Daily Forex News and Watchlist: EUR/CAD

Canada is about to print its employment report for January!

How might EUR/CAD react to this area of interest during the release?

Before moving on, ICYMI, yesterday’s watchlist looked at AUD/USD’s ascending triangle ahead of China’s CPI and PPI reports. Be sure to check out if it’s still a valid play!

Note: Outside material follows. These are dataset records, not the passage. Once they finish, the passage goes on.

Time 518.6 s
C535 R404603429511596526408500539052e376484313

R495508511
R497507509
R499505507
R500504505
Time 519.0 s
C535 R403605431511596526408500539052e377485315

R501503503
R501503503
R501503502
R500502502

And now for the headlines that rocked the markets in the last trading sessions:

Fresh Market Headlines & Economic Data:

RBA upgraded forecasts for core inflation and wage growth

RBA Statement on Monetary Policy: More rate hikes to come

Chinese headline CPI rose from 1.8% to 2.1% y/y in Jan vs. 2.2% forecast

Chinese producer prices slipped 0.8% y/y vs. estimated 0.5% dip

U.K. economy contracted 0.5% in Dec, GDP flat for Q4 2022

U.K. industrial production rose 0.3% m/m in Dec vs. estimated 0.2% decline

U.K. preliminary business investment rebounded by 4.8% q/q in Q4 vs. projected 0.3% dip

Nikkei Times reports that Japanese gov’t is considering Kazuo Ueda as next BOJ head

EU economic forecasts coming up
Canadian employment report at 1:30 pm GMT
U.S. preliminary consumer sentiment index at 3:00 pm GMT
FOMC official Waller’s speech at 5:30 pm GMT

Use our new Currency Heat Map to quickly see a visual overview of the forex market’s price action! 🔥 🗺️

What to Watch: EUR/CAD

EUR/CAD 1-hour Forex Chart

EUR/CAD 1-hour Forex Chart by TradingView

Check out this textbook retracement setup on the hourly chart of EUR/CAD!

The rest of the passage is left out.